The gift of property to the brothers from their father failed to create a joint tenancy between the community and Richard. To create a joint tenancy under RCW 64.28.010 requires a "written instrument, which instrument shall expressly declare the interest created to be a joint tenancy." A joint tenancy of a marital community, however, cannot be formed by the unilateral declaration of the transferor. In re Estate of Olson, 87 Wash. 2d 855, 859, 557 P.2d 302 (1976). Rather, there must be "at least some clear indication by the marital community that the property subject to joint tenancy is intended by them to be held as such." In re Estate of Olson, supra at 859. Accord, Rogers Walla Walla, Inc. v. Ballard, 16 Wash. App. 81, 89, 553 P.2d 1372 (1976), review *416 denied, 88 Wash. 2d 1004 (1977); In re Estate of Patton, 6 Wash. App. 464, 481, 494 P.2d 238, review denied, 80 Wash. 2d 1009 (1972).
Margaret and Edward Lyon clearly intended to hold all property as a community. In 1962, and again in 1979, they had voluntarily signed "three-pronged" community property agreements. Such agreements provide a simple, certain way of disposing of community property upon death of either spouse. Neeley v. Lockton, 63 Wash. 2d 929, 389 P.2d 909 (1964) (community property agreement controlled inconsistent pension plan beneficiary designation). Hence, the preexisting community property agreement precluded the creation of a joint tenancy.
The four unities of time, title, possession, and interest, are also essential to create a joint tenancy. In re Estate of Oney, 31 Wash. App. 325, 328, 641 P.2d 725, review denied, 97 Wash. 2d 1023 (1982); Merrick v. Peterson, 25 Wash. App. 248, 606 P.2d 700 (1980). Inconsistencies with the concurrent characterization of community property as a joint tenancy destroy the unity of interest necessary to create a joint tenancy. For instance, joint tenants while living may alienate half of the property, while community property may not be given without the express or implied consent of the other spouse. RCW 26.16.030(2).
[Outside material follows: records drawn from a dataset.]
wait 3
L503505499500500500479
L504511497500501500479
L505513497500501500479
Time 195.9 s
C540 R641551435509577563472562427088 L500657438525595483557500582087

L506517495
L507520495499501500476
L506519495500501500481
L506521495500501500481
See Washington State Bar Ass'n, Community Property Deskbook § 47.10 (1977); Lamka, Property Community Property and Joint Tenancy: Creating Survivorship Rights in Washington In re Estate of Olson, 87 Wash. 2d 855, 577 P.2d 302 (1976), 53 Wash. L. Rev. 557, 566 (1978). Joint tenants have no testamentary control, but either spouse may devise or bequeath by will up to one-half of the community property. RCW 26.16.030(1). Without the unity of interest, the joint tenancy failed and was converted into a tenancy in common. Cf. Merrick v. Peterson, supra at 258 (agreement giving each party a 50 percent interest in the judgment proceeds was a divided interest of the whole). Richard and Margaret *417 hold the Snohomish County property as tenants in common due to the failure of the joint tenancy gift.
BRACHTENBACH, J., concurs with DOLLIVER, J.
NOTES
[1] Margaret also argues in the alternative that a severance resulted when Richard later executed a mortgage on his interest in the property. Because of our resolution of her other claim, we need not address this second issue.
[2] While we do not address the situation here, we do note that these policy considerations are lacking when a community property agreement provides for disposition of community property to other than the surviving spouse.